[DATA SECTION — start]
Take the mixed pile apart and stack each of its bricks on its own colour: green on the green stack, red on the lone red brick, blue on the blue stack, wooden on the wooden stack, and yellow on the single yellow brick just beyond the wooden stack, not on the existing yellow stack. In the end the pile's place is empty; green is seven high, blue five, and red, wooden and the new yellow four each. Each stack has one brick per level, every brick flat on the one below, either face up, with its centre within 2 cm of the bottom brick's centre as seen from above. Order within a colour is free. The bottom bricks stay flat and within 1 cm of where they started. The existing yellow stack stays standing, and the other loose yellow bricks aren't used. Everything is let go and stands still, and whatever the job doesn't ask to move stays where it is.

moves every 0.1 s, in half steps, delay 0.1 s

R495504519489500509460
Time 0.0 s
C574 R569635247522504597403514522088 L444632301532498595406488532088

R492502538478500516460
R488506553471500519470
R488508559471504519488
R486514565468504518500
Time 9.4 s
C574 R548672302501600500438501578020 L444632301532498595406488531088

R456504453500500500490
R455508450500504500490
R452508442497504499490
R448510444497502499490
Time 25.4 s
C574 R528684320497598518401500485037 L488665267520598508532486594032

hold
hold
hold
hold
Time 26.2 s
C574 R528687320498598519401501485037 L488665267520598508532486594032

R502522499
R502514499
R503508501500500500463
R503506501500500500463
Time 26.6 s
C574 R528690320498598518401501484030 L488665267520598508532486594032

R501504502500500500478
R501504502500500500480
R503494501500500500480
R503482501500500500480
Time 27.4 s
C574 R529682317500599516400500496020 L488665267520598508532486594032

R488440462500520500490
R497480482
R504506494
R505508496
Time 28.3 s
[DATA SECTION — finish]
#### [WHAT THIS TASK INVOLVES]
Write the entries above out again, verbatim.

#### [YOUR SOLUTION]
Take the mixed pile apart and stack each of its bricks on its own colour: green on the green stack, red on the lone red brick, blue on the blue stack, wooden on the wooden stack, and yellow on the single yellow brick just beyond the wooden stack, not on the existing yellow stack. In the end the pile's place is empty; green is seven high, blue five, and red, wooden and the new yellow four each. Each stack has one brick per level, every brick flat on the one below, either face up, with its centre within 2 cm of the bottom brick's centre as seen from above. Order within a colour is free. The bottom bricks stay flat and within 1 cm of where they started. The existing yellow stack stays standing, and the other loose yellow bricks aren't used. Everything is let go and stands still, and whatever the job doesn't ask to move stays where it is.

moves every 0.1 s, in half steps, delay 0.1 s

R495504519489500509460
Time 0.0 s
C574 R569635247522504597403514522088 L444632301532498595406488532088

R492502538478500516460
R488506553471500519470
R488508559471504519488
R486514565468504518500
Time 9.4 s
C574 R548672302501600500438501578020 L444632301532498595406488531088

R456504453500500500490
R455508450500504500490
R452508442497504499490
R448510444497502499490
Time 25.4 s
C574 R528684320497598518401500485037 L488665267520598508532486594032

hold
hold
hold
hold
Time 26.2 s
C574 R528687320498598519401501485037 L488665267520598508532486594032

R502522499
R502514499
R503508501500500500463
R503506501500500500463
Time 26.6 s
C574 R528690320498598518401501484030 L488665267520598508532486594032

R501504502500500500478
R501504502500500500480
R503494501500500500480
R503482501500500500480
Time 27.4 s
C574 R529682317500599516400500496020 L488665267520598508532486594032

R488440462500520500490
R497480482
R504506494
R505508496
Time 28.3 s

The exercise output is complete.